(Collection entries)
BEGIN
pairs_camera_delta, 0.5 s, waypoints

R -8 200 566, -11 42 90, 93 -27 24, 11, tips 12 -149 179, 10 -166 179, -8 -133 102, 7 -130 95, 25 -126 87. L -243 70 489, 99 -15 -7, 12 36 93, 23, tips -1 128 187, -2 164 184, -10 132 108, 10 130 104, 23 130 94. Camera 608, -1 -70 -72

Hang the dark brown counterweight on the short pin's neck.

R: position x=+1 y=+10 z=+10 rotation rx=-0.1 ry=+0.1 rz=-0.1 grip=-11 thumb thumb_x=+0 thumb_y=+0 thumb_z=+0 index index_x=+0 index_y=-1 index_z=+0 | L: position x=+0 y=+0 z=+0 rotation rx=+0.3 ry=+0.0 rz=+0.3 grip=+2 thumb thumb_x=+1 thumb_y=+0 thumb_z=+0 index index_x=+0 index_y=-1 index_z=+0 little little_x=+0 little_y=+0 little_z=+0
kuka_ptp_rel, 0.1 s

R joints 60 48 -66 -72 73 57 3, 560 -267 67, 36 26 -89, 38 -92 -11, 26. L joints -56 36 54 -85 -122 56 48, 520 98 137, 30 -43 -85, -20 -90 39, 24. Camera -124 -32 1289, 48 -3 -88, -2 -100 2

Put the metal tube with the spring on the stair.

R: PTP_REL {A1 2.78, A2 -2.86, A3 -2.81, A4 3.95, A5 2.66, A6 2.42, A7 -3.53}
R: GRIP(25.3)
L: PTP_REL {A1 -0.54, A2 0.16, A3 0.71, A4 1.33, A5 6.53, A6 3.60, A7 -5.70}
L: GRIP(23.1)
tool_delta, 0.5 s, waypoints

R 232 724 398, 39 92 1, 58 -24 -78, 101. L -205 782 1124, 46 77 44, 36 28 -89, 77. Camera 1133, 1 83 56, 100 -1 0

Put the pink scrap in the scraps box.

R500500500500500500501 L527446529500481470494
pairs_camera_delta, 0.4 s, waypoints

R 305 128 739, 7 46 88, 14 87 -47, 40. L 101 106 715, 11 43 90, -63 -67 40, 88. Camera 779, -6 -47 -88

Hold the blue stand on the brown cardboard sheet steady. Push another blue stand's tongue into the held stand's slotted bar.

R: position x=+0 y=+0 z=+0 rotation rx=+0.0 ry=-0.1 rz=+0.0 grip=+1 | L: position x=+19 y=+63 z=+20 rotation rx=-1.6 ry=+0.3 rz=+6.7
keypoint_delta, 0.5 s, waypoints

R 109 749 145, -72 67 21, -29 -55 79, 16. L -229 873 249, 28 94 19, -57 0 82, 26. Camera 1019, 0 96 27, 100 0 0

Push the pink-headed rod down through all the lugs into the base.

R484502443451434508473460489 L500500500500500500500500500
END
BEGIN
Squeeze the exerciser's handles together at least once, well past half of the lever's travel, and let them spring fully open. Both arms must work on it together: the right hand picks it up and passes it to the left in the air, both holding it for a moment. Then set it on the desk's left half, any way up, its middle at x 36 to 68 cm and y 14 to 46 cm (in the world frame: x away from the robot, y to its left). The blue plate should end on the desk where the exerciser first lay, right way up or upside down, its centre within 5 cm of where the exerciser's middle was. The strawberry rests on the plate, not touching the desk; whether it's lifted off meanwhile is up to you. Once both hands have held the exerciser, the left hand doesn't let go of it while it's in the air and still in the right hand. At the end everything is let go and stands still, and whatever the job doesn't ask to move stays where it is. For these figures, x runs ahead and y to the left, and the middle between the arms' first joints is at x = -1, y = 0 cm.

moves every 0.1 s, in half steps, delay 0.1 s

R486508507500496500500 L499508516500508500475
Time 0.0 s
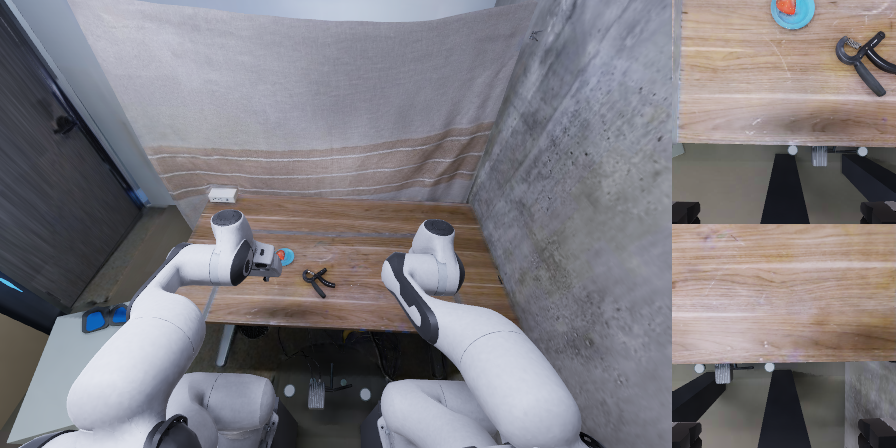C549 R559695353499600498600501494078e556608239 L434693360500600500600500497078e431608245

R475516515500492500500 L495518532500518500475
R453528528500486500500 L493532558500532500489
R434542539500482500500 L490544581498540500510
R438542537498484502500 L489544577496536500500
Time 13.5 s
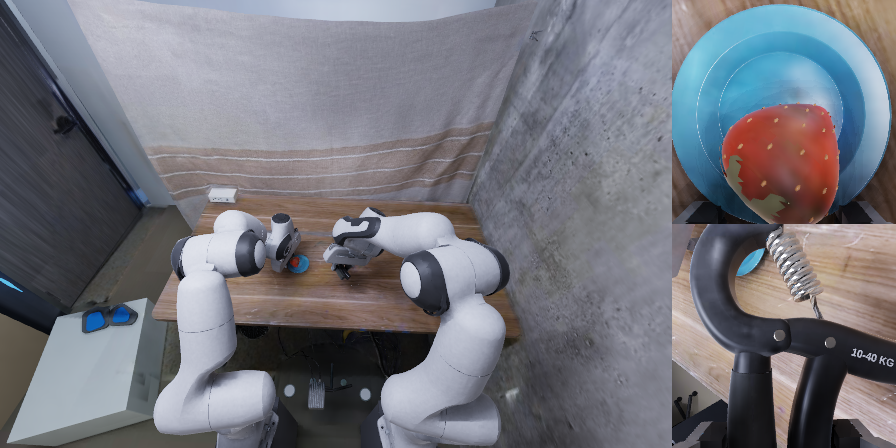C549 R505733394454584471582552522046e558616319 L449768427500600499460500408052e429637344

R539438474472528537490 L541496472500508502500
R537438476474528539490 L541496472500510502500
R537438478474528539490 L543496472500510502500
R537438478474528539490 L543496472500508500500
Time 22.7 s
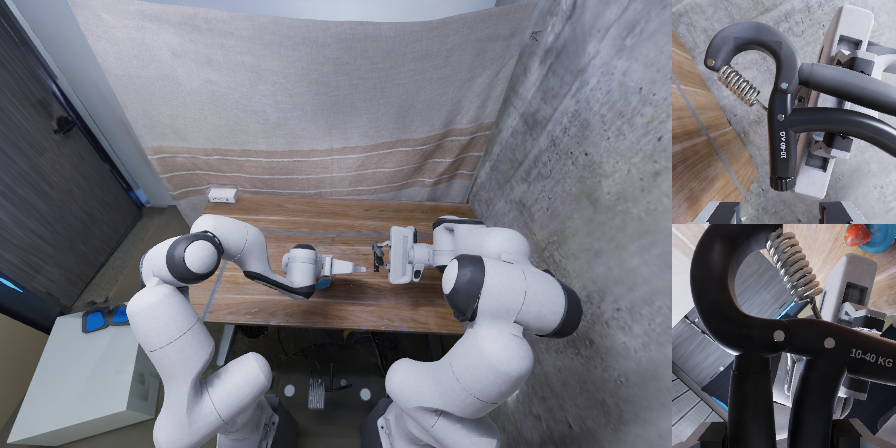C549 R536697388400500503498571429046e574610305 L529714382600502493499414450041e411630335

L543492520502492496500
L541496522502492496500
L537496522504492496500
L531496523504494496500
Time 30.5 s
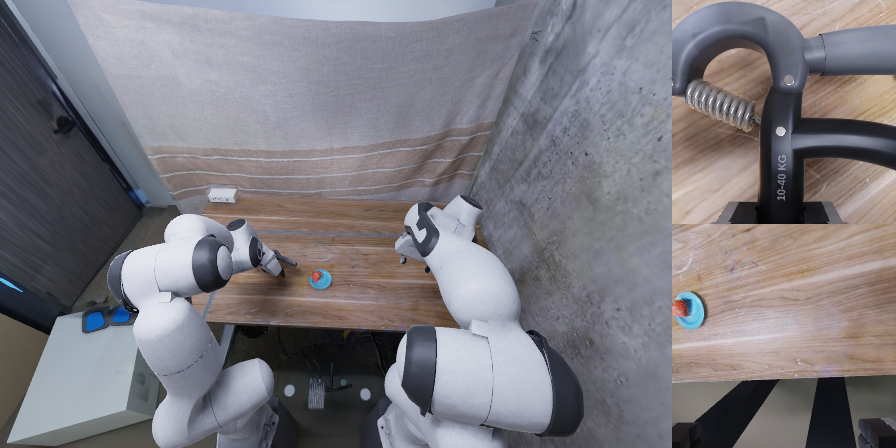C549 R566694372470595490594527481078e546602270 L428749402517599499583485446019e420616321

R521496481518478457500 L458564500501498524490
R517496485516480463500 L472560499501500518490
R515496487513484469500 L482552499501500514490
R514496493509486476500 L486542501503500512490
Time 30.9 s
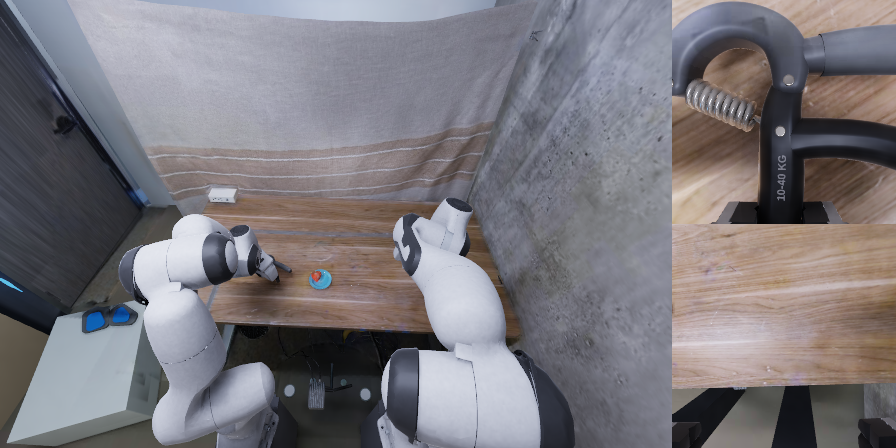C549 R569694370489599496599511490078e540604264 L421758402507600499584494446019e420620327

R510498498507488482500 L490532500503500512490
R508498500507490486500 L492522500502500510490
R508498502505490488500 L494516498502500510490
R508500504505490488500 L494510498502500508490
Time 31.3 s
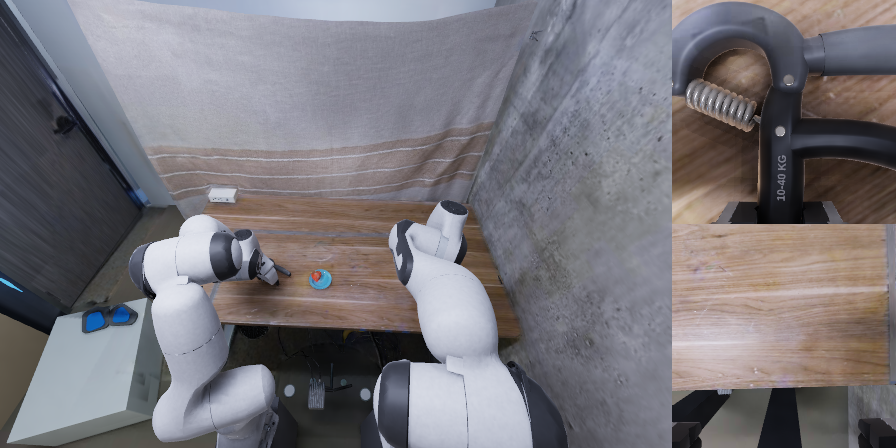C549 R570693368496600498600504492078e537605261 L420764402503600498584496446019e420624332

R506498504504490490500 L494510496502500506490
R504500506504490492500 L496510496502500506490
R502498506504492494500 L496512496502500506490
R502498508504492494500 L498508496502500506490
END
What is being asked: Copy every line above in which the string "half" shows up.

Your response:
Squeeze the exerciser's handles together at least once, well past half of the lever's travel, and let them spring fully open. Both arms must work on it together: the right hand picks it up and passes it to the left in the air, both holding it for a moment. Then set it on the desk's left half, any way up, its middle at x 36 to 68 cm and y 14 to 46 cm (in the world frame: x away from the robot, y to its left). The blue plate should end on the desk where the exerciser first lay, right way up or upside down, its centre within 5 cm of where the exerciser's middle was. The strawberry rests on the plate, not touching the desk; whether it's lifted off meanwhile is up to you. Once both hands have held the exerciser, the left hand doesn't let go of it while it's in the air and still in the right hand. At the end everything is let go and stands still, and whatever the job doesn't ask to move stays where it is. For these figures, x runs ahead and y to the left, and the middle between the arms' first joints is at x = -1, y = 0 cm.
moves every 0.1 s, in half steps, delay 0.1 s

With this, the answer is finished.